I used the Threshold Kriging function in Arc to make a surface that corresponded to the likelihood of the depth to first lava being less than 30 feet deep. The Kriged surface then interpolates the probability that location at other points in the map correspond to less than 30 feet deep. When the surface has a value of 1, values are close to less than 30ft deep. When it is close to zero, values are greater than 30 feet deep.

I then preformed a confusion matrix to see how my results compared to what I expected. This part I did by eye.

Results:

Figure 4: Kriged Surface with faults superimposed.

 

 

	High-Low	Low-Low or High-High
parallel	257	315
perpendicular	213	5

Table 1: Corresponding confusion matrix. There were 257 High-Low values that corresponded to parallel faults, but there were 315 Low-Low or High Values that also corresponded to parallel faults. See discussion below.

Figure 5: Kriged surface with contours.

 

Discussion:

257 out of 790 of the faults were gradient parallel. If, corresponded to step function in kriged depth to first lava. However, many more did not. What is happening here? If you look to figure 5, you can see that while some of the high gradients correspond to rapid changes in elevation. This block is the footwall of a range bounding normal fault. That fault is not mapped because it is no longer active. But it has large amounts of uplift upon it, and likely corresponds to a different lithology entirely and so does not fall into our hypothesis.

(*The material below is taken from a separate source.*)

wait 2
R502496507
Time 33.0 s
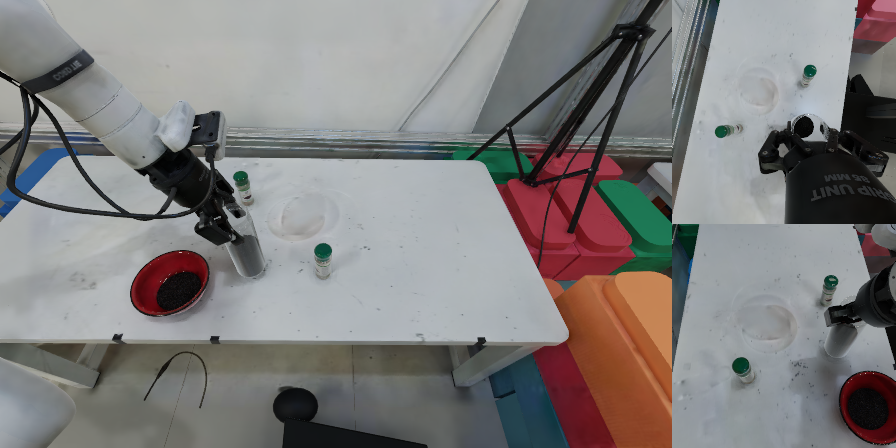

If I do this analysis for every lava layer I find, and can correctly link the well logs together, then this analysis could help me constrain slip upon the faults in the region. This information is good for hazards assessment in the region as PG&E has a hydroelectric dam in the area.

 

Learning outcomes:

Throughout the course of this class, I learned a few of the nuances of R, though my work here has just begun. I also feel like I have a better understanding of how to think about spatial processes, which I why I enrolled in the first place. Future goals include better locating my data in space. This way, many of the techniques I used in this class will pick up on actual processes, and not on the gridded spacing of my data.

 

Sources:

Blakely, Richard et al. “Gravity Anomalies, Quaternary Vents, and Quaternary Faults in the Southern Cascade Range, Oregon and California: Implications for Arc and Backarc Evolution.” Journal of Geophysical Research: Solid Earth, vol. 102, no. B10, 1997, pp. 22513–22527.